At 6/10/08 3:19 PM, Anonymous Anônimo said...

Que maravilha você poder escrever várias histórias ao mesmo tempo. Isso se chama dom. Sabe, Nice, o que escreve passa tanta emoção que pode nos dar a impressão de algo que foi diferente. Quando você conta algumas coisas sobre a sua reação aos "ensinamentos" que hoje são tão deixados de lado parece que se entristeceu bastante. É claro que sei o quanto a vovó a amava e vice versa! Mamãe, por exemplo ao contá-los, passa como uma pessoa comum e vc. como escritora. Deve estar aí a diferença.

Não acho que deva parar de escrever as suas lembranças. Elas são lindas, com castigo e tudo!
E VIVA O TEMPO EM QUE ELES EXISTIAM!

 
At 6/10/08 5:42 PM, Blogger Polemikos said...

Nice, você não estava falando sério quando você disse que pararia de "contar histórias verdadeiras"?

Veja "Diário Secreto" em meu blog!!

 
At 7/10/08 7:13 PM, Blogger marianicebarth said...

Realmente eu tenho muitas lembranças guardadas e gosto de contá-las, mas às vezes fico pensando que talvez encha a paciência dos outros, "tipo assim"...

 
At 7/10/08 9:49 PM, Anonymous Anônimo said...

Que venham as histórias verdadeiras e a s histórias de ficção. Estou curioso para conhecer a tartaruguinha Cecília (alguma coisa a ver com a "primacaçula"?) Vindo da Nice, tudoserá sucesso. Timtim

 
At 7/10/08 10:29 PM, Anonymous Anônimo said...

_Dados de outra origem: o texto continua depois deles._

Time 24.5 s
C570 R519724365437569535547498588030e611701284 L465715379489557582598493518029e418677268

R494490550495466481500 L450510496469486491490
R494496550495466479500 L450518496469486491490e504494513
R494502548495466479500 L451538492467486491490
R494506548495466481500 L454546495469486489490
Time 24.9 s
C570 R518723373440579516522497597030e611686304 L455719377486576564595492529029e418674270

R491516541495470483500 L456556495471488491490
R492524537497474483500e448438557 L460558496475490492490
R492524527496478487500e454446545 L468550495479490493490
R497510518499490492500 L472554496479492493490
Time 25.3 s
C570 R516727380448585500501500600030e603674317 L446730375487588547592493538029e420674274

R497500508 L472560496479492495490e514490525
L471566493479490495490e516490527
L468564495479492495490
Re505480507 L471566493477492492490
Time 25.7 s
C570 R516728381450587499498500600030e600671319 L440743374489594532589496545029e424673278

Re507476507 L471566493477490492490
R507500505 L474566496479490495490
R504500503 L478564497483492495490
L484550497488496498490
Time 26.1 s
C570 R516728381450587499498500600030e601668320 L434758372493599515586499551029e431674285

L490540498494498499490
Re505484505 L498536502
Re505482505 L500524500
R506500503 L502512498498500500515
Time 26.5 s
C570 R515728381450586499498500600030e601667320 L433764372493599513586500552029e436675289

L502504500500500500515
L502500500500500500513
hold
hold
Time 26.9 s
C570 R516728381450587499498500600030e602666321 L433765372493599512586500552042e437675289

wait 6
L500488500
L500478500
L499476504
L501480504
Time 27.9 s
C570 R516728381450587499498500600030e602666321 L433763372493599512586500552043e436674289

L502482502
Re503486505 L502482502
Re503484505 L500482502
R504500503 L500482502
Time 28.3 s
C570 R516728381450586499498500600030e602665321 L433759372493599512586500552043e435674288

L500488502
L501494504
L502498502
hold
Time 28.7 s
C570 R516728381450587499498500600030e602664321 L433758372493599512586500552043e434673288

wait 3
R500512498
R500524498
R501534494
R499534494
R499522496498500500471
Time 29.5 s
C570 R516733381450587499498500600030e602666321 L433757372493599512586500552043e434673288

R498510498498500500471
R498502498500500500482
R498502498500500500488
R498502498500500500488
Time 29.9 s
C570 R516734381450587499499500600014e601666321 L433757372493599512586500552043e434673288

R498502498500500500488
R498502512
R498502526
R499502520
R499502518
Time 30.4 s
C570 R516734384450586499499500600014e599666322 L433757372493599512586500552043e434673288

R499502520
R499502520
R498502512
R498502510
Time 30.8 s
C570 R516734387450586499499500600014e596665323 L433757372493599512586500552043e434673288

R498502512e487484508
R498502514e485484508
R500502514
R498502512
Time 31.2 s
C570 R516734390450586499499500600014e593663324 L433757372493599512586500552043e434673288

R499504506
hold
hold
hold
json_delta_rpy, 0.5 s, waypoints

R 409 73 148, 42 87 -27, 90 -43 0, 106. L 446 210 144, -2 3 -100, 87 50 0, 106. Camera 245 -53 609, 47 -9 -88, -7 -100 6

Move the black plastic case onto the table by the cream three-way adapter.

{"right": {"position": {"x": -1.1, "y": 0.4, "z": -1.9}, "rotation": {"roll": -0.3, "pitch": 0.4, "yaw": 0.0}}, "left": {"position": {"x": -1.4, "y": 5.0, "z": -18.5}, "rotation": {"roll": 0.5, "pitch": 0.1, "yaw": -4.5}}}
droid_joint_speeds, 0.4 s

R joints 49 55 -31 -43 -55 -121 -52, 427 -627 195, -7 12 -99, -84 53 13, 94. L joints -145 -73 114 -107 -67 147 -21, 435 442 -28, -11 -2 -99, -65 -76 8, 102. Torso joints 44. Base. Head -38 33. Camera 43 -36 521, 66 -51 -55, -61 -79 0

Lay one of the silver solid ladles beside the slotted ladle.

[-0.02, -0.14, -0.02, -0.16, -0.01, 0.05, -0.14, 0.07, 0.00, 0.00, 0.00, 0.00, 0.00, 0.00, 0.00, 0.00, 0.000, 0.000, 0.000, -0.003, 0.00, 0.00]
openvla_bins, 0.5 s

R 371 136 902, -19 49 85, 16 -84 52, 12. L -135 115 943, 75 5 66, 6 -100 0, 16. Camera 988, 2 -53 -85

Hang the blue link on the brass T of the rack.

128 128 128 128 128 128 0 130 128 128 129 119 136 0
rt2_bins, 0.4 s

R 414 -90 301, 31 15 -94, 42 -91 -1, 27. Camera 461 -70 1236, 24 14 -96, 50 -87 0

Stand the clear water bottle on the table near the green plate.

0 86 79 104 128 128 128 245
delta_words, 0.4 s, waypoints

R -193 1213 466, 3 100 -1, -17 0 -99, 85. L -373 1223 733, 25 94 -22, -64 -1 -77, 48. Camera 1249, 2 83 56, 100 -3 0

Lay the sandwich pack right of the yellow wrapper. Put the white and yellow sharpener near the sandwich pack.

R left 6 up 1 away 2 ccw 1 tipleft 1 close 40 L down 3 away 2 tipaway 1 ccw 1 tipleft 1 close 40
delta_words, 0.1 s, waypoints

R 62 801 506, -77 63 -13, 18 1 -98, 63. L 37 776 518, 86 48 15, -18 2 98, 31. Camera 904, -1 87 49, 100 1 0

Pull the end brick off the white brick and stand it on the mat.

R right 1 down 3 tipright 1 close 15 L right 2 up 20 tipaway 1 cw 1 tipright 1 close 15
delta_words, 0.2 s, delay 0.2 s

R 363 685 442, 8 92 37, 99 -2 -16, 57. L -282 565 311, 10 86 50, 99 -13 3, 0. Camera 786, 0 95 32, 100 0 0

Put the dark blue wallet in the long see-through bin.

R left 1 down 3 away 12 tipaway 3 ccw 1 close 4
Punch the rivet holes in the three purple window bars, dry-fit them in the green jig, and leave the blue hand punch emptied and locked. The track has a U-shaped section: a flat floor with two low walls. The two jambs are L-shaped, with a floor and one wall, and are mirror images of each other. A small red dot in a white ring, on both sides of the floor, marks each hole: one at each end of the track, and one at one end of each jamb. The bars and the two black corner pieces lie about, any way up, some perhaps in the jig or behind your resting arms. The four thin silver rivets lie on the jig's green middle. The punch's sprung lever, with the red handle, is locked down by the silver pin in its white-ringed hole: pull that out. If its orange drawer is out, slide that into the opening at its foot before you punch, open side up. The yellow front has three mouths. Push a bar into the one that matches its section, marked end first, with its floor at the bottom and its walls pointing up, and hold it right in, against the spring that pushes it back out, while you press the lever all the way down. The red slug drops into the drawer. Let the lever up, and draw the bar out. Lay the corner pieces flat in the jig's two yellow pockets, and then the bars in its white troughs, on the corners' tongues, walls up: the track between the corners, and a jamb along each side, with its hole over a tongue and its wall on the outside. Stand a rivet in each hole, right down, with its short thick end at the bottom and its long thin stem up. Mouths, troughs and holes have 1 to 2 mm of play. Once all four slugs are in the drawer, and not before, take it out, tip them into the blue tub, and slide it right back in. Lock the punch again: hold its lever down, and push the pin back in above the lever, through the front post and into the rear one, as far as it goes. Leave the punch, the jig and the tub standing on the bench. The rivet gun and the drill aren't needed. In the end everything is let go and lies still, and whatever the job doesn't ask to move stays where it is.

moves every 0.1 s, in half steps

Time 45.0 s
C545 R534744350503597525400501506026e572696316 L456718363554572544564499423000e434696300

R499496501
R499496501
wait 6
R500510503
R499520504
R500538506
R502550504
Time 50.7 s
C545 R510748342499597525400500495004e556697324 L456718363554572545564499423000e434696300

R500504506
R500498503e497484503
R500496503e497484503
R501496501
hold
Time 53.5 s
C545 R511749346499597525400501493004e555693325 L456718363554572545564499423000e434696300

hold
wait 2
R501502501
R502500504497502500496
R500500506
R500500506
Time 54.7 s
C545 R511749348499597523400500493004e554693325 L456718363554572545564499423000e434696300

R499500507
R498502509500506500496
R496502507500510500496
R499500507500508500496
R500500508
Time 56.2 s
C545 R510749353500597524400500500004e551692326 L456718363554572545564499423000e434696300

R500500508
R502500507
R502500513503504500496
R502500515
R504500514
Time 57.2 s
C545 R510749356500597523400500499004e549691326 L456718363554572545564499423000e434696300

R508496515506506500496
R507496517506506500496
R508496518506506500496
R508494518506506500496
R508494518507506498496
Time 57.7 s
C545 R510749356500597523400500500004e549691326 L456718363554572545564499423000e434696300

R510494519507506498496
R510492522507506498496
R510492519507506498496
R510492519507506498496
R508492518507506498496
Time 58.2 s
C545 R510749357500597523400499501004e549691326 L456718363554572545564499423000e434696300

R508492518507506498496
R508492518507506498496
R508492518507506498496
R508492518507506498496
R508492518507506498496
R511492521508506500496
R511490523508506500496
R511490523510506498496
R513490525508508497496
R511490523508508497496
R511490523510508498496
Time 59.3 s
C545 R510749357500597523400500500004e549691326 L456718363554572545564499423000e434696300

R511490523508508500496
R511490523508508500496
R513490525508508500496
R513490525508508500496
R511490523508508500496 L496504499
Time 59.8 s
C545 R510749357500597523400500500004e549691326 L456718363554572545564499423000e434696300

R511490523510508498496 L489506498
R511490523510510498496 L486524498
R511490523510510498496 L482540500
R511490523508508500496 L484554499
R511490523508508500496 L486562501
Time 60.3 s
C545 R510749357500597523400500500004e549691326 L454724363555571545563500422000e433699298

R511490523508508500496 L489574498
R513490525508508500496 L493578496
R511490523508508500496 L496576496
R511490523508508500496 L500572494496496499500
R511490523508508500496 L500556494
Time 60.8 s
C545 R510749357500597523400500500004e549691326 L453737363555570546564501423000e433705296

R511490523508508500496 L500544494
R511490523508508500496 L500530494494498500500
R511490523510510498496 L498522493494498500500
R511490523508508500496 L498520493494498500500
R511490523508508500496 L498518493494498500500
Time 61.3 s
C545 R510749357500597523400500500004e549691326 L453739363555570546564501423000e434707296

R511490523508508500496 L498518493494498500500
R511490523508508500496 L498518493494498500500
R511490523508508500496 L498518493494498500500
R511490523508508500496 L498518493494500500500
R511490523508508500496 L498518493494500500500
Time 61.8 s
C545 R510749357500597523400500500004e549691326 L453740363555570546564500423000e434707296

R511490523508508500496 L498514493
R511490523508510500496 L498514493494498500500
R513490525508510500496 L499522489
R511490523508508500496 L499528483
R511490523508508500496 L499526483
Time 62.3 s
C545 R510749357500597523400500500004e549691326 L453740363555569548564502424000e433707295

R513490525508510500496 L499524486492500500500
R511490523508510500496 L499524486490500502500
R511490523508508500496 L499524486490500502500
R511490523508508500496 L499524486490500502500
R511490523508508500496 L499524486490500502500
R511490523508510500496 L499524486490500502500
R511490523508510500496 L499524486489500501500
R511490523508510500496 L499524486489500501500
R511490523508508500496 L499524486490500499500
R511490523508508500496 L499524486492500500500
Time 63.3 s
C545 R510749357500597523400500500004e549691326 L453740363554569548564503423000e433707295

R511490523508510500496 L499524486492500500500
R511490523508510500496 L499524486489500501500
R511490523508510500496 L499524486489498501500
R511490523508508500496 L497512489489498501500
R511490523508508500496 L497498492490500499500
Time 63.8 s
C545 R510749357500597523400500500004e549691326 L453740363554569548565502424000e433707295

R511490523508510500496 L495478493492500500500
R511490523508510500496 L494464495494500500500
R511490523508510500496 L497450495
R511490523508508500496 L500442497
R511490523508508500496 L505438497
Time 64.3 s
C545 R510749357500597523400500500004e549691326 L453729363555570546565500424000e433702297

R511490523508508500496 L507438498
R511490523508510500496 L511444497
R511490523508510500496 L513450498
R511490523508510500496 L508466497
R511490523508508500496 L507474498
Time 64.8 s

Jamais pense que suas histórias encherão a paciência de alguém; pelo contrário, são bastante verdadeiras e interessantes, sem levar em conta a memória fotográfica que você possue.

 
At 8/10/08 1:48 AM, Blogger marianicebarth said...

Minha queridíssima Primacaçula, estou longe de possuir memória fotográfica. Só me lembro nitidamente das coisas ou muito boas ou nem tanto, mas que me marcaram.